We have an application created in Web AppBuilder that uses a map with 2 layers.
1.A hosted service layer that our organization controls
2.Another hosted by a third party. (We have permission to use the layer in our application.)
We also have a custom widget, so we downloaded the application and are hosting it ourselves.
Using the proxy (https://github.com/Esri/resource-proxy), our application is able to display both layers without a problem. However, this also means that anyone who knows the application's URL can anonymously access our application, which we don't want.
Our user base has ArcGIS.com logins, which according to the page below, suggests using a named user login.
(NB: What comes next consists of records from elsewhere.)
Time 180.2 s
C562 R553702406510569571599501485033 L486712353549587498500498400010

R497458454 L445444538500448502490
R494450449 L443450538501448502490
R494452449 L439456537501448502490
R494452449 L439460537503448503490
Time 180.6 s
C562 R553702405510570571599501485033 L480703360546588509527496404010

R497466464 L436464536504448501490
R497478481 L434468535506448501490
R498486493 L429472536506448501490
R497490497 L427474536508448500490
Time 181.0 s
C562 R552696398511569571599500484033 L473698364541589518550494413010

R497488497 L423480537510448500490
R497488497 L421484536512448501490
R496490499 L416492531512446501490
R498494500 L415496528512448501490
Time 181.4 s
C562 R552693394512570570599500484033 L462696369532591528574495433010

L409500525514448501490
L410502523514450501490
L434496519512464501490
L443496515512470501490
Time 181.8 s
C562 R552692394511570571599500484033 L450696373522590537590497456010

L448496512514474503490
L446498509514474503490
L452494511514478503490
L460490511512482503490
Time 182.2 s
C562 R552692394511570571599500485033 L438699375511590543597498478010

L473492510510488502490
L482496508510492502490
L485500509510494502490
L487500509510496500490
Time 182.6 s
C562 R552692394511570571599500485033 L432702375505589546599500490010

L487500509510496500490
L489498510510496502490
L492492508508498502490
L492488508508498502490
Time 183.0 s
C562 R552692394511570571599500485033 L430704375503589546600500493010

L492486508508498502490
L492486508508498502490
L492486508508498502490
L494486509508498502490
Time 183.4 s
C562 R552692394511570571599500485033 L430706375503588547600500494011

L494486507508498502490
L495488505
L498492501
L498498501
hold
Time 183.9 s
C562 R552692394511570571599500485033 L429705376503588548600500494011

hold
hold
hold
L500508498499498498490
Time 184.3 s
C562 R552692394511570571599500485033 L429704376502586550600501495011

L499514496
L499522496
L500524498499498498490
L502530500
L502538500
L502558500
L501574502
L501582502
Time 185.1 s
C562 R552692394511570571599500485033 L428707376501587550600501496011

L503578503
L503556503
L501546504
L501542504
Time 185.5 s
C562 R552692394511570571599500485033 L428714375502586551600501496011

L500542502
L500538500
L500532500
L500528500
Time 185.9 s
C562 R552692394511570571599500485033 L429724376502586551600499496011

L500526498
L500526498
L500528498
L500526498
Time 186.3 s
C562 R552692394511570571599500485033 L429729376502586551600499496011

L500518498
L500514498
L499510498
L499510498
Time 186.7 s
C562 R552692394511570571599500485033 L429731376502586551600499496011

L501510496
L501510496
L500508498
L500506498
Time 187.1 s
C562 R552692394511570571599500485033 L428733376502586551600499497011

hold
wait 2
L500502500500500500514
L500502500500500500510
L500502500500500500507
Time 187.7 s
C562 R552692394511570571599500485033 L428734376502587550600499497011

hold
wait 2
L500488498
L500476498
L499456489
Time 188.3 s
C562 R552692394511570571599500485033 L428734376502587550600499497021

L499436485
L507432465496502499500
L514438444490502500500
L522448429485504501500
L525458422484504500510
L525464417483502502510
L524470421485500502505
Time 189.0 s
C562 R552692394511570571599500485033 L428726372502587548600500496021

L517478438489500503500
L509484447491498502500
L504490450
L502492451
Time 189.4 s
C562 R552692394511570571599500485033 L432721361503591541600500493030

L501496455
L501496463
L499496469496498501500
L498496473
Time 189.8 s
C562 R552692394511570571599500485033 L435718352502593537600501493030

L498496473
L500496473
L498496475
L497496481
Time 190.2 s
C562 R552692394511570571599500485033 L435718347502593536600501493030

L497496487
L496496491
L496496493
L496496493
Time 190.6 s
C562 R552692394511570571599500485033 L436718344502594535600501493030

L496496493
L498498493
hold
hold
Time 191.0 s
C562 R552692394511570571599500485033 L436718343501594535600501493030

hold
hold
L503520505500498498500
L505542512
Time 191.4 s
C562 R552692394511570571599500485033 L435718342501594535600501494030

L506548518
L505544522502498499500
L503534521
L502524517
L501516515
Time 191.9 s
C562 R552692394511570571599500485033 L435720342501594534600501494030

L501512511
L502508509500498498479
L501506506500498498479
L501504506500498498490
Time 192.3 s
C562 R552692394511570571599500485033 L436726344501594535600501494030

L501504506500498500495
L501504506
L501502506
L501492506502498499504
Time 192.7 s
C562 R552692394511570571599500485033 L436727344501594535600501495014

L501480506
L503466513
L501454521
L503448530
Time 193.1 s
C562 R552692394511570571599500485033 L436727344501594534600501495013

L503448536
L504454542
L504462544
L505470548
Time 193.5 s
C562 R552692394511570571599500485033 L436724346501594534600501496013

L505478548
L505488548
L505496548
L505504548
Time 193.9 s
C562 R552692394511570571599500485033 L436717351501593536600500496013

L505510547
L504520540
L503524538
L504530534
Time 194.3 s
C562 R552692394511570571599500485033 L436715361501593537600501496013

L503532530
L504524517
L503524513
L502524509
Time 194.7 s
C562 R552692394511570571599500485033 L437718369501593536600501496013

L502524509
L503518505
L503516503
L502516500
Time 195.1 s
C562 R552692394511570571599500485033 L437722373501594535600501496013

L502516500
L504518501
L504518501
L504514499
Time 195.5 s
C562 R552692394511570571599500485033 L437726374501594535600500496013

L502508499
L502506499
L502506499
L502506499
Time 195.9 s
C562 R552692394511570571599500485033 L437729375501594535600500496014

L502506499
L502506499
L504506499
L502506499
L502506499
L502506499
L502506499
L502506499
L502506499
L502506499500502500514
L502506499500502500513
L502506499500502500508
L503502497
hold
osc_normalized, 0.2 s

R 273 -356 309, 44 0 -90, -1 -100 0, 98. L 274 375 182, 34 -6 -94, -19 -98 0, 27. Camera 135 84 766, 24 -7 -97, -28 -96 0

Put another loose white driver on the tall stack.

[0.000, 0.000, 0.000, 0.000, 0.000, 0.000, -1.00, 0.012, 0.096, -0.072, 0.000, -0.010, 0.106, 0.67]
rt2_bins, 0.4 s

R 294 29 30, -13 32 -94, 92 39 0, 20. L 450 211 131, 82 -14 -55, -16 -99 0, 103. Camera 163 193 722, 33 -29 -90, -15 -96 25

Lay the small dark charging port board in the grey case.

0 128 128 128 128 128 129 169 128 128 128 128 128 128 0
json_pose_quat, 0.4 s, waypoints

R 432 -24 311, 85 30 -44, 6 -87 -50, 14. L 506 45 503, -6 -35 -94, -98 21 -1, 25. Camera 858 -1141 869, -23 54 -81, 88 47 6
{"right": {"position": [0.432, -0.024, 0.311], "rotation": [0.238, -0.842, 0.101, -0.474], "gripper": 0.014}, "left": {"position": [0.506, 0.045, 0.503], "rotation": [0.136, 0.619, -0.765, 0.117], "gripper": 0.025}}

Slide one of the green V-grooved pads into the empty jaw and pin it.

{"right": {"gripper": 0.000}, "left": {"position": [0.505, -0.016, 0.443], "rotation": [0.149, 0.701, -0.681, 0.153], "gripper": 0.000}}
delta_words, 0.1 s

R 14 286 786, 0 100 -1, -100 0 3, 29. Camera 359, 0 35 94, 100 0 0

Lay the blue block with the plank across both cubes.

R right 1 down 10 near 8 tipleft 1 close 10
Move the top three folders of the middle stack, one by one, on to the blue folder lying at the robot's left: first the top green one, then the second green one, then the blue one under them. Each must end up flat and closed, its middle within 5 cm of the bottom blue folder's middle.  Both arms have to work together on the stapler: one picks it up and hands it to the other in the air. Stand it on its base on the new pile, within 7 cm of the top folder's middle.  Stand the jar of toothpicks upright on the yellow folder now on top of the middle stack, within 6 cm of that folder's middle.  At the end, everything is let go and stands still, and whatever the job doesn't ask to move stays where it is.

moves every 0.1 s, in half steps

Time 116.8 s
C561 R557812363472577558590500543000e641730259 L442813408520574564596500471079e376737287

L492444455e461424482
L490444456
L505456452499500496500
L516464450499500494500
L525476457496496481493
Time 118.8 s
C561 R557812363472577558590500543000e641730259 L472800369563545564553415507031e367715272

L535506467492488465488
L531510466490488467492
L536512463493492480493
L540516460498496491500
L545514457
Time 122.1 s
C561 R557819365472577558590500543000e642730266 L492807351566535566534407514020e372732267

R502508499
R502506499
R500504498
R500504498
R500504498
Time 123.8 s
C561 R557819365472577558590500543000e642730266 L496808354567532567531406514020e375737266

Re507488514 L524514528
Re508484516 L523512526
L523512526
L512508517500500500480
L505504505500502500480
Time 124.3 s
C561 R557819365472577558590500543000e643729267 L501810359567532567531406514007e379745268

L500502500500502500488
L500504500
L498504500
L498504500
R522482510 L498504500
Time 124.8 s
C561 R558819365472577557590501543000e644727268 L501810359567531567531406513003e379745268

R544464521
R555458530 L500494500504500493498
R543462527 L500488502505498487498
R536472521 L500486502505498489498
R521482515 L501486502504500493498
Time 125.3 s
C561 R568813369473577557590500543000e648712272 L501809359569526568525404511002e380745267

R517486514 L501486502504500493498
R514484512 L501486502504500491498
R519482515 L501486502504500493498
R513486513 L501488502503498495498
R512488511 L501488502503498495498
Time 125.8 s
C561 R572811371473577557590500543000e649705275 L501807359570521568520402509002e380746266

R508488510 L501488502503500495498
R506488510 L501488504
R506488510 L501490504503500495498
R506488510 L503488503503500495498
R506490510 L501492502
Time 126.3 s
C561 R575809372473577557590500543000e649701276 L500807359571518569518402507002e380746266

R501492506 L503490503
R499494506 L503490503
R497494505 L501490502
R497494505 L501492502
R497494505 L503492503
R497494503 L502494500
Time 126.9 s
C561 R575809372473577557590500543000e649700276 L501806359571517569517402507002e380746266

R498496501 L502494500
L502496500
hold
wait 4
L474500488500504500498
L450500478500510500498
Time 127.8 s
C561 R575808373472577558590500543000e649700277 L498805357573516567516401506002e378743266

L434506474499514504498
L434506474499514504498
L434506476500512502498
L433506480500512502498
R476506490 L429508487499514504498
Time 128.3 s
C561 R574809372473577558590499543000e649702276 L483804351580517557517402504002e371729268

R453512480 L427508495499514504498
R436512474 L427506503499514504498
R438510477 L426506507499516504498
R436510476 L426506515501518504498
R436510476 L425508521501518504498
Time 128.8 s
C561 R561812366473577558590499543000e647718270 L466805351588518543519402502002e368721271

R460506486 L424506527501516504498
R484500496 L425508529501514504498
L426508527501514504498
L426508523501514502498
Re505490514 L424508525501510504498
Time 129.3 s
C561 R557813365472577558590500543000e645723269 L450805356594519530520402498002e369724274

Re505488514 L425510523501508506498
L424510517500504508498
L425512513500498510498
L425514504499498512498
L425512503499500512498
https://developers.arcgis.com/documentation/core-concepts/security-and-authentication/
However, since our user base does not have a login to the 3rd party layer, it seems like we would have to use an app login combined with our proxy.
I essentially would like to use a named user login to control the login to our application, but once the user has been authenticated, they access the map and data through the proxy.
I can provide more details, but I've yet to devise proxy rules or a Web AppBuilder configuration that allows for this.
I've made progress on this and will leave it here in case it helps anyone else.
If you do not have proxy rules in place in your Web AppBuilder config.json file and the proxy's proxy.config to the URL to the underlying Web map, the user will be presented with an ArcGIS.com login prompt upon arriving at your site.